Nonetheless, the first post-independence civil war was quickly ended with the signing of the Agreement on the Resolution of the Conflict in South Sudan in August 2015. The government of National Unity was formed thereafter in April 2016. Dr. Riak Machar became the first vice president, and Dr. Wani Igga became vice president of the Republic. However, two months after the formation of the unity government, on July 8, 2016, fighting broke out in the Presidential Palace among the bodyguards of two leaders. BBC news correspondence would later describe it as “The J1 Dogfight.” Heavy casualties were inflicted on both sides. Dr. Machar mysteriously fled Juba westward, manoeuvring the thick equatorial rainforest towards the Democratic Republic of the Congo. On July 23, 2016, Gen. Taban Deng Gai was appointed through a Presidential Decree to replace Dr. Riak Machar, who was on the run. In effect, war had resumed once again in the new nation.
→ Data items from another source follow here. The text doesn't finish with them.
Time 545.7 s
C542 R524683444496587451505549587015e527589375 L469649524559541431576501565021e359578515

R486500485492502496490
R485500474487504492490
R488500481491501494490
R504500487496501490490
Nevertheless, there was hope that the agreement could be reinvigorated, subject to political will from the leaders of warring parties. Festus Mogae, the then Chairperson of the Joint Monitoring and Evaluation Commission, told journalists that the peace agreement was severely wounded but not dead. The region and international community mounted pressure on leaders to resuscitate the agreement. After serious negotiations and shuttle diplomacy for close to two years, the Revitalized Agreement on the Resolution of Conflict in South Sudan was signed in September 2018. However, its full implementation was at snail pace. The agreement stipulated that the president would be deputized by five vice presidents. In February 2020, Dr. Riak Machar, along with four other colleagues, were appointed as First Vice President and Vice Presidents of the Republic, respectively. The RTGoNU was mandated to fully implement the agreement and organize elections at the end of the transitional period. The parties had to extend the agreement for two more years, arguing that they needed more time to complete the outstanding issues in the agreement. Now, the country is currently on the verge of holding its first-ever post-independence elections in December 2024. It is hoped that elections will break the endless transition cycles, ushering the country into a new era of democratic governance, peace, development, and prosperity.

It was a journey of ages to reach the Promise Land, but much work is needed to make the Promise Land more promising. Aluta Continua!